Anna Richards Brewster

Anna Richards Brewster
Born Mary Ann Richards
1870
Germantown, Philadelphia
Died 1952
Nationality American
Education Cowles Art Academy
Spouse(s) William Tenney Brewster

Anna Richards Brewster (1870–1952) was an American painter.

Biography

She was born in Germantown neighborhood of Philadelphia, Pennsylvania. Her parents were the poet and playwright Anna Matlack and the landscape painter William Trost Richards. She studied at Cowles Art school, and with William Merritt Chase. In 1905, she married the literature professor William Tenney Brewster, who thereafter encouraged her to paint, although she stopped showing her work after the death of their son. She is known for sculptures and illustrations as well as paintings.[1][2]

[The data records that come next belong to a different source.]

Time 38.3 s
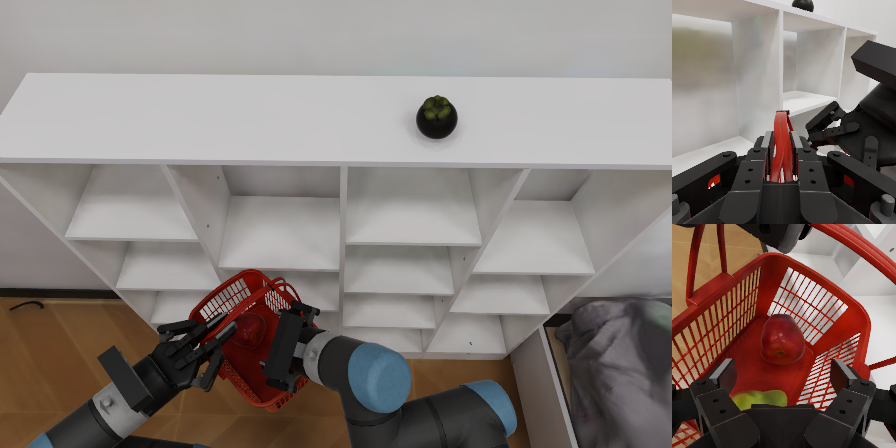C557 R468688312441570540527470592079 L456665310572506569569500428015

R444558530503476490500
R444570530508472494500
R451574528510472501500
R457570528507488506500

Like many American artists at the turn of the 20th century, Brewster made paintings of scenes from her travels; the Huntsville Museum of Art has one of fishermen in Volendam.[1] After her death in 1952, her husband gave much of her work to public and private institutions.[3]

References

  1. 1 2 "Anna Richards Brewster". Netherlands Institute for Art History (RKD).
  2. Heller, Jules; Heller, Nancy G. (2013-12-19). North American Women Artists of the Twentieth Century: A Biographical Dictionary. Routledge. ISBN 9781135638825.
  3. Brewster, Anna Richards; Maxwell, Judith Kafka; Hudson River Museum; Butler Institute of American Art; Fresno Metropolitan Museum of Art, History, and Science (2008-01-01). Anna Richards Brewster, American impressionist. Berkeley: University of California Press.